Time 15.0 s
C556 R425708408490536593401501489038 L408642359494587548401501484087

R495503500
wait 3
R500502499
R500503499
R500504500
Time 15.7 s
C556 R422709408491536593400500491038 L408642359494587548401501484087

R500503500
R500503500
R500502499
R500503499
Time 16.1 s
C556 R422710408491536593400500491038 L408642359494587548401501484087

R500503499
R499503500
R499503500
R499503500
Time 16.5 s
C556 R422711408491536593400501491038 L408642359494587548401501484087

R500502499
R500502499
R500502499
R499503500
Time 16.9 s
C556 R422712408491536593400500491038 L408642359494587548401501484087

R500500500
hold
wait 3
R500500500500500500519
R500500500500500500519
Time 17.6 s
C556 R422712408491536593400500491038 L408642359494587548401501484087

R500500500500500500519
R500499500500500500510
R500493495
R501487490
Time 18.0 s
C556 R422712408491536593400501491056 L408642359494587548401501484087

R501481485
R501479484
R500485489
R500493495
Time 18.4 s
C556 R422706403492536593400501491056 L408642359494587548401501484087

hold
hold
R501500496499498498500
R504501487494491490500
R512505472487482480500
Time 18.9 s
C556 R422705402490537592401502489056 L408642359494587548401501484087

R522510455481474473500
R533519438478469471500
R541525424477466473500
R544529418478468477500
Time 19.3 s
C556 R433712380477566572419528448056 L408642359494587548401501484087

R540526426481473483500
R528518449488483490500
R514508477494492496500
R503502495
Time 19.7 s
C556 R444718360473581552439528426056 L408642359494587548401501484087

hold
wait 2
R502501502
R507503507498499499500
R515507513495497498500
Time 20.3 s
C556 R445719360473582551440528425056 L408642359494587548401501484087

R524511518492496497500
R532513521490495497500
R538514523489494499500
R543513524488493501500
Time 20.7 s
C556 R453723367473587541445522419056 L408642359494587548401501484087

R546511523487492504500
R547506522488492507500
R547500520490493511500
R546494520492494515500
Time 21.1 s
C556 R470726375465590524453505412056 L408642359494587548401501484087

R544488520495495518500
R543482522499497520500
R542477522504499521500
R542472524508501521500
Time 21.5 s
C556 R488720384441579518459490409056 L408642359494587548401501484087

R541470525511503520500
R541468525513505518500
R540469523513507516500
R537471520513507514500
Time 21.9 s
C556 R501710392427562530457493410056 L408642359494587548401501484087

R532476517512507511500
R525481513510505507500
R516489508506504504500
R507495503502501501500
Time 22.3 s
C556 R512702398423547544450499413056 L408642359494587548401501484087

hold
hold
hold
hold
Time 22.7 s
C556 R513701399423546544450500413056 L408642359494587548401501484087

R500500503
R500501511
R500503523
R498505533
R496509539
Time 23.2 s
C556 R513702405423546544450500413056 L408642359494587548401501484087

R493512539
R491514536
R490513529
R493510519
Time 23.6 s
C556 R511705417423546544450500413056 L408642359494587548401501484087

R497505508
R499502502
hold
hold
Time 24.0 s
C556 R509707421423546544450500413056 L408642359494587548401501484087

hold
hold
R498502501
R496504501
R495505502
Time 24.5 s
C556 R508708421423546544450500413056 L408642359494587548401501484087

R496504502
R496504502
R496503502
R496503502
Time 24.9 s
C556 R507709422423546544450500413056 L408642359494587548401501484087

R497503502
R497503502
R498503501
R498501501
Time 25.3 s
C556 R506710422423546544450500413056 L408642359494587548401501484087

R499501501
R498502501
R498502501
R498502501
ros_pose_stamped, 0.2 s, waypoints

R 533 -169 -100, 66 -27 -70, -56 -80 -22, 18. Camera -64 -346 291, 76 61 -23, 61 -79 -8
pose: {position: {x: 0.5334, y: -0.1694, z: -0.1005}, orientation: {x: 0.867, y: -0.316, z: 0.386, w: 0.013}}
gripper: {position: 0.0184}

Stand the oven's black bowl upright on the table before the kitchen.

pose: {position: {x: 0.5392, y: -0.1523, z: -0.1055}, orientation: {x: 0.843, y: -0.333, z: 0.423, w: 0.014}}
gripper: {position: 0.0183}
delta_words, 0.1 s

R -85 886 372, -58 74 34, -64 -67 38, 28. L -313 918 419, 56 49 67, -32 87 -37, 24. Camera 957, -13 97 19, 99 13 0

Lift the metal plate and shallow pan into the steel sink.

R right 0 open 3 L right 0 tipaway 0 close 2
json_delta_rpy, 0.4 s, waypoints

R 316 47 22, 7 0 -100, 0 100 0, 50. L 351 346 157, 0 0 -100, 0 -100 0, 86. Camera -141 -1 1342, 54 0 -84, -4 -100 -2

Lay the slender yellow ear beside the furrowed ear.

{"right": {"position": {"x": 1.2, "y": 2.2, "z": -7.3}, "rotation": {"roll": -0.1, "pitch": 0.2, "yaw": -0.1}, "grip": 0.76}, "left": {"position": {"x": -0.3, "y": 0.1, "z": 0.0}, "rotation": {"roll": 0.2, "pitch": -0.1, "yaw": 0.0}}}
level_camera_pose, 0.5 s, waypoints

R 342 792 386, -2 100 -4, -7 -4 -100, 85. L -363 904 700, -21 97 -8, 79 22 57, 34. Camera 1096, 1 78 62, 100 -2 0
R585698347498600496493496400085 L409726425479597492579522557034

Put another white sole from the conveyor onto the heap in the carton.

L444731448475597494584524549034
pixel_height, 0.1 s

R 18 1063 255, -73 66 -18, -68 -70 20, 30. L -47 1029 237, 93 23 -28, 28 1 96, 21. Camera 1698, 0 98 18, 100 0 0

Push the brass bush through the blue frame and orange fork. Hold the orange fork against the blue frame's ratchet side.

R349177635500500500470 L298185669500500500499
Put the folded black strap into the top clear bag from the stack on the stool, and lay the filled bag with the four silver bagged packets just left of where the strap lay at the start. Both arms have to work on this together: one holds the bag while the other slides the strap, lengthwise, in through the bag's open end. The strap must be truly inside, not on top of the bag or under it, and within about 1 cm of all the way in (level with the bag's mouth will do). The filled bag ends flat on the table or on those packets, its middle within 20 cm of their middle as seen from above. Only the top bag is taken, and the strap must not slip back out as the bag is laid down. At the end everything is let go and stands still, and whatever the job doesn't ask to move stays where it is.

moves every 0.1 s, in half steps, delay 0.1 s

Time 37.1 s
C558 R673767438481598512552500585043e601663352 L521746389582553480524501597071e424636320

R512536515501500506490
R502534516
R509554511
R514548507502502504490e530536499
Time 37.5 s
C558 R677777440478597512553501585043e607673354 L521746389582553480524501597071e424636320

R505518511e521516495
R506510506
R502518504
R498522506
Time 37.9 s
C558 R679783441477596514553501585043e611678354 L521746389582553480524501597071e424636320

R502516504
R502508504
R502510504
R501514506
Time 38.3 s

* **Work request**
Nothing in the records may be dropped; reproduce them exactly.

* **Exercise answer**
Time 15.0 s
C556 R425708408490536593401501489038 L408642359494587548401501484087

R495503500
wait 3
R500502499
R500503499
R500504500
Time 15.7 s
C556 R422709408491536593400500491038 L408642359494587548401501484087

R500503500
R500503500
R500502499
R500503499
Time 16.1 s
C556 R422710408491536593400500491038 L408642359494587548401501484087

R500503499
R499503500
R499503500
R499503500
Time 16.5 s
C556 R422711408491536593400501491038 L408642359494587548401501484087

R500502499
R500502499
R500502499
R499503500
Time 16.9 s
C556 R422712408491536593400500491038 L408642359494587548401501484087

R500500500
hold
wait 3
R500500500500500500519
R500500500500500500519
Time 17.6 s
C556 R422712408491536593400500491038 L408642359494587548401501484087

R500500500500500500519
R500499500500500500510
R500493495
R501487490
Time 18.0 s
C556 R422712408491536593400501491056 L408642359494587548401501484087

R501481485
R501479484
R500485489
R500493495
Time 18.4 s
C556 R422706403492536593400501491056 L408642359494587548401501484087

hold
hold
R501500496499498498500
R504501487494491490500
R512505472487482480500
Time 18.9 s
C556 R422705402490537592401502489056 L408642359494587548401501484087

R522510455481474473500
R533519438478469471500
R541525424477466473500
R544529418478468477500
Time 19.3 s
C556 R433712380477566572419528448056 L408642359494587548401501484087

R540526426481473483500
R528518449488483490500
R514508477494492496500
R503502495
Time 19.7 s
C556 R444718360473581552439528426056 L408642359494587548401501484087

hold
wait 2
R502501502
R507503507498499499500
R515507513495497498500
Time 20.3 s
C556 R445719360473582551440528425056 L408642359494587548401501484087

R524511518492496497500
R532513521490495497500
R538514523489494499500
R543513524488493501500
Time 20.7 s
C556 R453723367473587541445522419056 L408642359494587548401501484087

R546511523487492504500
R547506522488492507500
R547500520490493511500
R546494520492494515500
Time 21.1 s
C556 R470726375465590524453505412056 L408642359494587548401501484087

R544488520495495518500
R543482522499497520500
R542477522504499521500
R542472524508501521500
Time 21.5 s
C556 R488720384441579518459490409056 L408642359494587548401501484087

R541470525511503520500
R541468525513505518500
R540469523513507516500
R537471520513507514500
Time 21.9 s
C556 R501710392427562530457493410056 L408642359494587548401501484087

R532476517512507511500
R525481513510505507500
R516489508506504504500
R507495503502501501500
Time 22.3 s
C556 R512702398423547544450499413056 L408642359494587548401501484087

hold
hold
hold
hold
Time 22.7 s
C556 R513701399423546544450500413056 L408642359494587548401501484087

R500500503
R500501511
R500503523
R498505533
R496509539
Time 23.2 s
C556 R513702405423546544450500413056 L408642359494587548401501484087

R493512539
R491514536
R490513529
R493510519
Time 23.6 s
C556 R511705417423546544450500413056 L408642359494587548401501484087

R497505508
R499502502
hold
hold
Time 24.0 s
C556 R509707421423546544450500413056 L408642359494587548401501484087

hold
hold
R498502501
R496504501
R495505502
Time 24.5 s
C556 R508708421423546544450500413056 L408642359494587548401501484087

R496504502
R496504502
R496503502
R496503502
Time 24.9 s
C556 R507709422423546544450500413056 L408642359494587548401501484087

R497503502
R497503502
R498503501
R498501501
Time 25.3 s
C556 R506710422423546544450500413056 L408642359494587548401501484087

R499501501
R498502501
R498502501
R498502501
ros_pose_stamped, 0.2 s, waypoints

R 533 -169 -100, 66 -27 -70, -56 -80 -22, 18. Camera -64 -346 291, 76 61 -23, 61 -79 -8
pose: {position: {x: 0.5334, y: -0.1694, z: -0.1005}, orientation: {x: 0.867, y: -0.316, z: 0.386, w: 0.013}}
gripper: {position: 0.0184}

Stand the oven's black bowl upright on the table before the kitchen.

pose: {position: {x: 0.5392, y: -0.1523, z: -0.1055}, orientation: {x: 0.843, y: -0.333, z: 0.423, w: 0.014}}
gripper: {position: 0.0183}
delta_words, 0.1 s

R -85 886 372, -58 74 34, -64 -67 38, 28. L -313 918 419, 56 49 67, -32 87 -37, 24. Camera 957, -13 97 19, 99 13 0

Lift the metal plate and shallow pan into the steel sink.

R right 0 open 3 L right 0 tipaway 0 close 2
json_delta_rpy, 0.4 s, waypoints

R 316 47 22, 7 0 -100, 0 100 0, 50. L 351 346 157, 0 0 -100, 0 -100 0, 86. Camera -141 -1 1342, 54 0 -84, -4 -100 -2

Lay the slender yellow ear beside the furrowed ear.

{"right": {"position": {"x": 1.2, "y": 2.2, "z": -7.3}, "rotation": {"roll": -0.1, "pitch": 0.2, "yaw": -0.1}, "grip": 0.76}, "left": {"position": {"x": -0.3, "y": 0.1, "z": 0.0}, "rotation": {"roll": 0.2, "pitch": -0.1, "yaw": 0.0}}}
level_camera_pose, 0.5 s, waypoints

R 342 792 386, -2 100 -4, -7 -4 -100, 85. L -363 904 700, -21 97 -8, 79 22 57, 34. Camera 1096, 1 78 62, 100 -2 0
R585698347498600496493496400085 L409726425479597492579522557034

Put another white sole from the conveyor onto the heap in the carton.

L444731448475597494584524549034
pixel_height, 0.1 s

R 18 1063 255, -73 66 -18, -68 -70 20, 30. L -47 1029 237, 93 23 -28, 28 1 96, 21. Camera 1698, 0 98 18, 100 0 0

Push the brass bush through the blue frame and orange fork. Hold the orange fork against the blue frame's ratchet side.

R349177635500500500470 L298185669500500500499
Put the folded black strap into the top clear bag from the stack on the stool, and lay the filled bag with the four silver bagged packets just left of where the strap lay at the start. Both arms have to work on this together: one holds the bag while the other slides the strap, lengthwise, in through the bag's open end. The strap must be truly inside, not on top of the bag or under it, and within about 1 cm of all the way in (level with the bag's mouth will do). The filled bag ends flat on the table or on those packets, its middle within 20 cm of their middle as seen from above. Only the top bag is taken, and the strap must not slip back out as the bag is laid down. At the end everything is let go and stands still, and whatever the job doesn't ask to move stays where it is.

moves every 0.1 s, in half steps, delay 0.1 s

Time 37.1 s
C558 R673767438481598512552500585043e601663352 L521746389582553480524501597071e424636320

R512536515501500506490
R502534516
R509554511
R514548507502502504490e530536499
Time 37.5 s
C558 R677777440478597512553501585043e607673354 L521746389582553480524501597071e424636320

R505518511e521516495
R506510506
R502518504
R498522506
Time 37.9 s
C558 R679783441477596514553501585043e611678354 L521746389582553480524501597071e424636320

R502516504
R502508504
R502510504
R501514506
Time 38.3 s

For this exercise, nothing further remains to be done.